Opinion
Opinion By: Daniel CameronAttorney GeneralJames M. HerrickAssistant Attorney General
Open Records Decision
On September 30, 2020, Stephen Marshall ("Appellant") requested a copy of the audio recording of his 2019 parole hearing. The Board responded that the electronic recording system used in 2019 was "no longer functional" and that the Board had "exhausted all efforts" in attempting to retrieve the audio record. For that reason, the Board stated in response to Appellant's request that the "record does not exist." This appeal followed.
Once a public agency states affirmatively that it does not possess any responsive records, the burden shifts to the requester to present a prima facie case that the requested records do exist.
Bowling v. Lexington-Fayette Urban Cty. Gov't , 172 S.W.3d 333, 341 (Ky. 2005). If the requester establishes a prima facie case that records do or should exist, the agency must provide "a written explanation for their nonexistence."
Eplion v. Burchett , 354 S.W.3d 598, 603 (Ky. App. 2011) (quoting 10-ORD-078). Furthermore, "the agency may also be called upon to prove that its search was adequate."
City of Ft. Thomas v. Cincinnati Enquirer , 406 S.W.3d 842, 848 n.3 (Ky. 2013) (citing Bowling , 172 S.W.3d at 341).

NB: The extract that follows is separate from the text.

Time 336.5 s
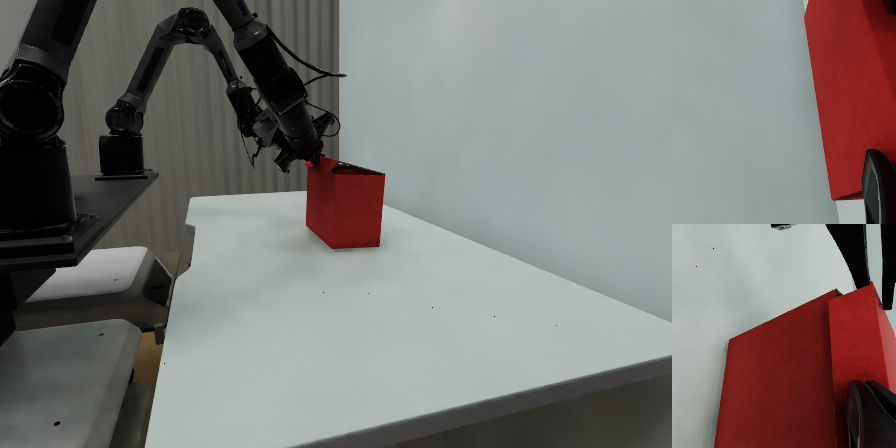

Appellant claims that the record should exist because KRS 439.330(4) requires the Board to "keep . . . an electronic record of its meetings[.]" While this may establish a prima facie case for the record's existence, the Board has explained that the record sought no longer exists due to the failure of the electronic recording system. On appeal, the Board further states that representatives of both the contractor and the Commonwealth Office of Technology have made "multiple attempts . . . to retrieve the recordings from the failed system." Those efforts were unsuccessful. Thus, the Board has provided, as is its duty, "a written explanation for [the] nonexistence" of the audio recording sought. Moreover, in 20-ORD-047, this Office found that a technical malfunction was a sufficient explanation for the nonexistence of a recording. Therefore, the Board did not violate the Act.
A party aggrieved by this decision may appeal it by initiating action in the appropriate circuit court pursuant to KRS 61.880(5) and KRS 61.882. Pursuant to KRS 61.880(3), the Attorney General shall be notified of any action in circuit court, but shall not be named as a party in that action or in any subsequent proceeding.